Wichita State's independent, student-run news source

The Sunflower

Wichita State's independent, student-run news source

The Sunflower

OPINION: Too white, too black: Growing up in the middle ground

Growing up biracial can breed years of bitterness and anger
Sascha Harvey

I first realized I was different in kindergarten, though the reality of it didn’t hit until second grade. 

Growing up, there was always a subtle thought that I was different from my white grandparents but it was never a big deal to me, I loved them and they loved me. That’s what mattered in my little mind. 

One of my earliest experiences is one I don’t remember, but was told about when I got older. I was about four and ran out into the street to greet my great grandmother. Not paying attention, I was almost hit by a car. The woman in the car got out and started screaming at my aunt and grandma about how they “need to control their half-breed niglet.” 

Thinking about it today, I can still hear the anger in my grandma’s voice as if it only happened yesterday for her. Despite me not remembering it firsthand, I can still feel the pang of hurt that someone would react like that to a child. 

It wasn’t until I got into school that my eyes opened and I saw the different races around me. I noticed that there weren’t very many people who looked like me, but I never let it bother me. 

The unbothered energy I tried to keep didn’t last long, as my classmates soon became openly  hurtful. I heard so many snide comments about how nappy my hair was, and how oily it felt to the touch. I was bombarded with questions about why I couldn’t go swimming without heavy preparations for my hair and about why I cared so much about dirt getting into it. No one around me understood that it wasn’t as easy to wash my hair as it was theirs. They didn’t know or care that it took me hours to do my hair, between washing and styling. 

A true moment of hurt came when someone who I thought was my friend spit in my hair and then threw sand at me, getting into the curly mess on my head. 

Hearing these comments and dealing with these actions, I retreated into my mind where I thought nothing could hurt me. But my own thoughts were traitorous, as I kept hearing and seeing those things on repeat. 

Even those with “good” intentions were harmful in their actions. One of my grandparents’ friends constantly rubbed my hair for good luck, and I never realized until I was older that I hated that and it felt dehumanizing. 

I had finally realized that race was real, and that a lot of people around me let it lead their lives. It was then that the thoughts that I was too white to be part of the Black community and too Black to fully fit into the white community started to plague me. I was left floating aimlessly, with no real identity to hold me down. 

I cried and asked several times why I was this way, why I couldn’t just be white or Black, why I had to be some sort of middle ground. People in the Black community told me that I could only celebrate half of Black history month or only say half of the n-word. I laughed these comments off as jokes but deep down they really hurt. 

I felt alienated from the Black community. Since the majority of the family I saw regularly was white, I felt myself conforming and losing an essential part of my identity, a part that stayed buried for years. I forcibly alienated myself in an attempt to keep myself from getting hurt.

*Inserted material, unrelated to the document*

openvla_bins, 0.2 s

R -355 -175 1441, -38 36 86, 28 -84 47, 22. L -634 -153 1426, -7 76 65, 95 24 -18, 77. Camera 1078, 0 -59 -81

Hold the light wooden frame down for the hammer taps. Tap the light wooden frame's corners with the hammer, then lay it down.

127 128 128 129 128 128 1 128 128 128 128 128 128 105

I permanently straightened my hair, and kept it that way for the better part of six years, almost irreparably ruining my natural curls. But straightening my hair was my way of conforming to the white side in a desperate hope that I would fit in and not be different. 

But no matter how straight my hair was, my skin was still brown and I was still the literal Back sheep in my family. Whenever we were in public, looks and stares followed us around, as if the public couldn’t fathom that my grandparents were actually my family. Several times I was asked if I was adopted “because there’s no way a white family can give birth to someone with brown skin.” The idea of being biracial was foreign to so many people. 

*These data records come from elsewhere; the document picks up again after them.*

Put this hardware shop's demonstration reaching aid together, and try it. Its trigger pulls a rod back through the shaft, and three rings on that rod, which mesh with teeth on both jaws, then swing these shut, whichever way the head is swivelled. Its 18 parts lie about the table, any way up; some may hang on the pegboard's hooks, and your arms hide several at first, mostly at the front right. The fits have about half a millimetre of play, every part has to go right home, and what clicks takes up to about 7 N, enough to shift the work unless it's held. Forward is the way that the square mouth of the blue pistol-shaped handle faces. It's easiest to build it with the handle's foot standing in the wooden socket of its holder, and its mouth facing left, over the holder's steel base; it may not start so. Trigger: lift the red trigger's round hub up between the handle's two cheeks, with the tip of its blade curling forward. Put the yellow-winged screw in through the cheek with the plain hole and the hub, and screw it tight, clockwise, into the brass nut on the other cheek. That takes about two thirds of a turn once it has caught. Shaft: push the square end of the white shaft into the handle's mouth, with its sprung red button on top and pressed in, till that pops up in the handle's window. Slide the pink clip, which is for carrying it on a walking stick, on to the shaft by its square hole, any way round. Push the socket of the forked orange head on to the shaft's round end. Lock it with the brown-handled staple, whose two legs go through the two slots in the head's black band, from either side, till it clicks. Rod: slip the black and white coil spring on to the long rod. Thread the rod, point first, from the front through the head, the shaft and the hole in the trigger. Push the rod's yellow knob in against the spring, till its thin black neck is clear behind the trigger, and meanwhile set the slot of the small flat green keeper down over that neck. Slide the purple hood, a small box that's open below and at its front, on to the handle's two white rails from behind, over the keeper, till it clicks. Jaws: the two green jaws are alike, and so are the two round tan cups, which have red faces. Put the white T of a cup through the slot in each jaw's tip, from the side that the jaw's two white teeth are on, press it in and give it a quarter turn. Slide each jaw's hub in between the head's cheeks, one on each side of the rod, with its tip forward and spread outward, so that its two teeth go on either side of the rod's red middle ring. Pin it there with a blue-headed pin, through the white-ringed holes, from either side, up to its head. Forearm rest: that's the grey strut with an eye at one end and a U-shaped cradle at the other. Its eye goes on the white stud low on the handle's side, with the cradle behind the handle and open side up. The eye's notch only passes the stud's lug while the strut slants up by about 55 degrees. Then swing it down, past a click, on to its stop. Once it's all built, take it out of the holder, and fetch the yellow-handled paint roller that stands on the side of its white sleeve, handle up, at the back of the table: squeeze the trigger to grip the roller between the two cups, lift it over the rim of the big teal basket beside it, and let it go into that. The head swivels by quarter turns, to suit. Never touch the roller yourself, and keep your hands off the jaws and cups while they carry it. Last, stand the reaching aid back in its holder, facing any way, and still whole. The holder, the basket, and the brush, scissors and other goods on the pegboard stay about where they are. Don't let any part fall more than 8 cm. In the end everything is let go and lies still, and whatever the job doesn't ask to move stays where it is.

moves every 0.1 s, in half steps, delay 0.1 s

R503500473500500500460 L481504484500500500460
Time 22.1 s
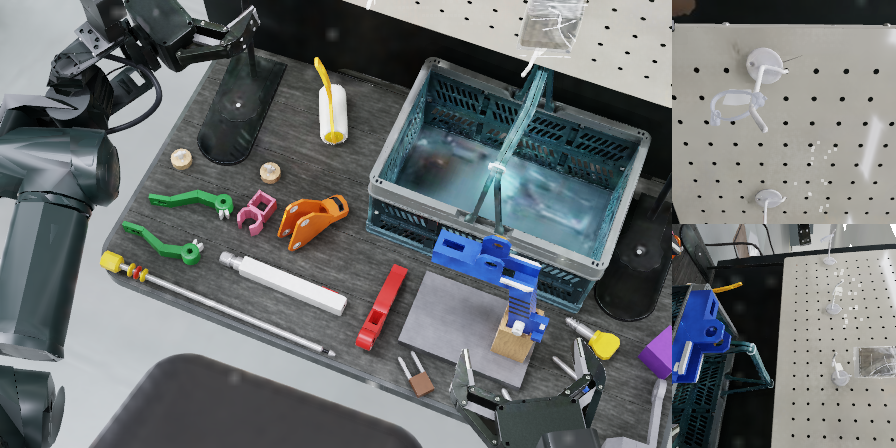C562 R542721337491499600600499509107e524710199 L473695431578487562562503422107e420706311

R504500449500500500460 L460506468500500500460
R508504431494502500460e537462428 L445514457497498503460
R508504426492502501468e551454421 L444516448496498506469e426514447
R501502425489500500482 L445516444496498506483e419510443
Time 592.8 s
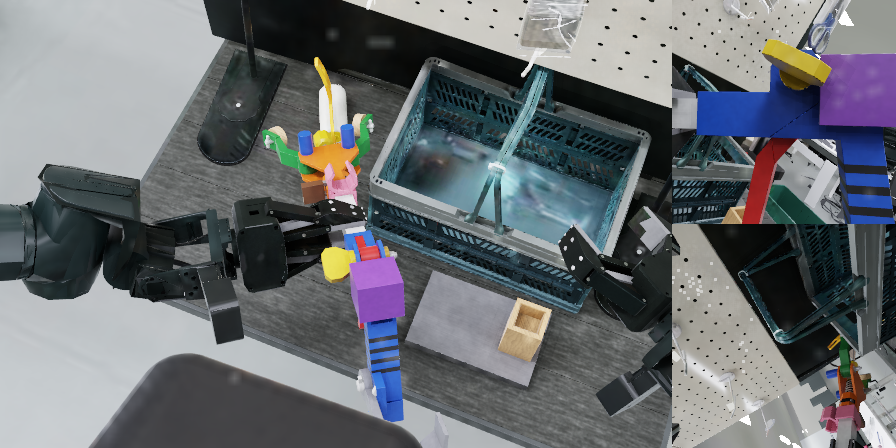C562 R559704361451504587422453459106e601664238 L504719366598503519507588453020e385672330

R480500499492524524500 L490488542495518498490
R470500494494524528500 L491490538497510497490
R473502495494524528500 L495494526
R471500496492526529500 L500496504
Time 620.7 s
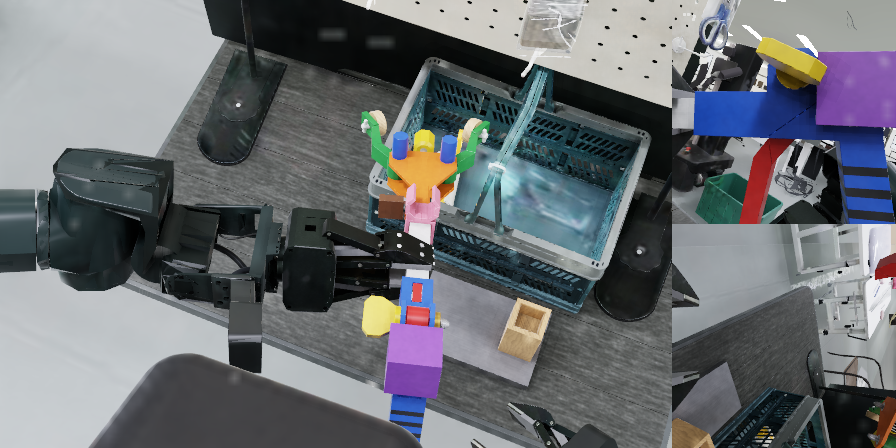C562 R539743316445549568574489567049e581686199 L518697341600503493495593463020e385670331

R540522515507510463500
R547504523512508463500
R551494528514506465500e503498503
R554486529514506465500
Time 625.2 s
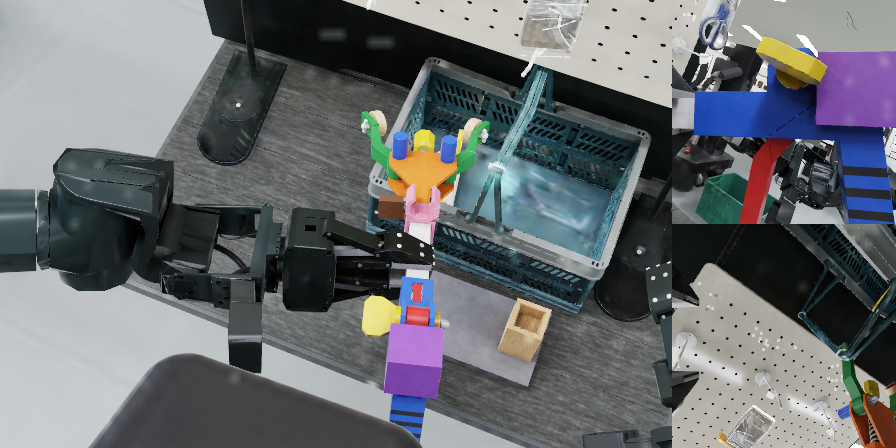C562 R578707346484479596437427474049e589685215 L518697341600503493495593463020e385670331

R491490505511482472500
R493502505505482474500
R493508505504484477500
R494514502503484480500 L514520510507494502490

It wasn’t until I graduated high school that I felt fully confident in reconnecting to my Black identity. 

My paternal grandmother helped me tremendously in reconnecting with this part of myself. She taught me about where our family came from, using inclusive language. The impact of hearing “our family” is something that I cannot describe after years of alienating myself. She taught me about our family religion, sending me gifts upon gifts of the things I missed out on over the years. 

After growing my hair back out in a healthy manner, I decided that I wanted to go through the process of locing my hair. I felt it would help me feel further connected to my heritage.

Since I’ve been in college, I’ve learned so much more about my culture, even writing a full research paper on my family’s religion, the Yourba faith of Nigeria. 

But no matter how much I learn and reconnect myself to the lost part of my identity, I still carry those years of shame, hurt and isolation. The years of “light-hearted ribbing” have stuck with me. Every once in a while, I still hear that little voice telling me that I don’t fit in, that I’m too white to be Black and too Black to be white. But I’ve learned to tune that voice out, because I’m not just Black or white, I’m both. I carry both cultures with me and there’s no shame in that. It just took some time for me to learn that.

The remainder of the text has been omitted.